Quelle mouche a donc piqué le « clown atomique », -- comme il se définit lui-même – pour jouer ainsi les justiciers ?

Plus de deux siècles après les événement,  il ne risque plus grand-chose (l’accusé, profession : avocat, n’étant plus là pour se défendre), à lancer des accusations aussi désobligeantes, contre l’ancien maire et député de Saint-Brieuc.
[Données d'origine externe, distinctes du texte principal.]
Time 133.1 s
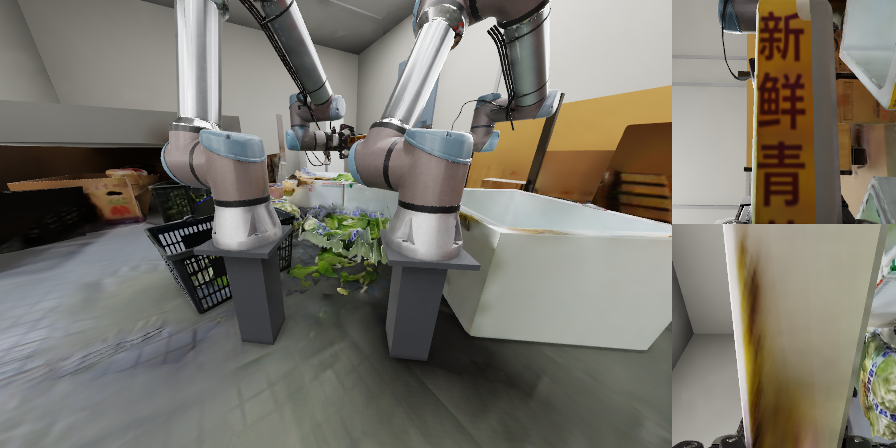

Sans parler de l’opprobre éclaboussant sa descendance actuelle ainsi que l’ensemble des citoyens briochins et leurs représentants élus, toutes tendances confondues.

 

Mais on aura  compris : l’objet essentiel de Jean Kergrist est de s’opposer au projet actuel de reconstruction du monument Poulain-Corbion, et de démolir sa symbolique républicaine.

 

Reconstruire le monument emblématique de la République

 

Aujourd’hui, à un moment où la grande masse de la société, dans notre pays et au-delà,  aspire à la reconnaissance des droits de l’Homme, de liberté, d’égalité et de fraternité, Poulain-Corbion reste dans la mémoire collective une personnalité éminente et exemplaire  dont  les historiens  ont souligné l’engagement au service de ses concitoyens et de la République qu’il a incarnée, jusque dans la mort, sous les coups des Chouans en 1799. Poulain-Corbion était alors  Procureur de la commune,  Commissaire du gouvernement républicain (le Directoire) auprès de la Municipalité, dans une fonction assimilable à celle de Préfet.

 

En 1889, à l’occasion du centenaire de la Grande Révolution, sous le ciseau du sculpteur briochin Pierre Ogé, Poulain-Corbion fut choisi pour symboliser  la reconnaissance  de la population briochine, dans un  monument érigé devant l’Hôtel de Ville par la municipalité de Charles Pradal et Charles Baratoux avec le soutien de toutes les forces vives locales et régionales.

 

En 1942, les forces conjointes des armées du IIIème Reich et du régime de Vichy, jetèrent à bas ce monument emblématique de notre héritage révolutionnaire et républicain, qu’il  importe donc aujourd’hui, dans le respect de la diversité des composantes de notre société, de reconstruire.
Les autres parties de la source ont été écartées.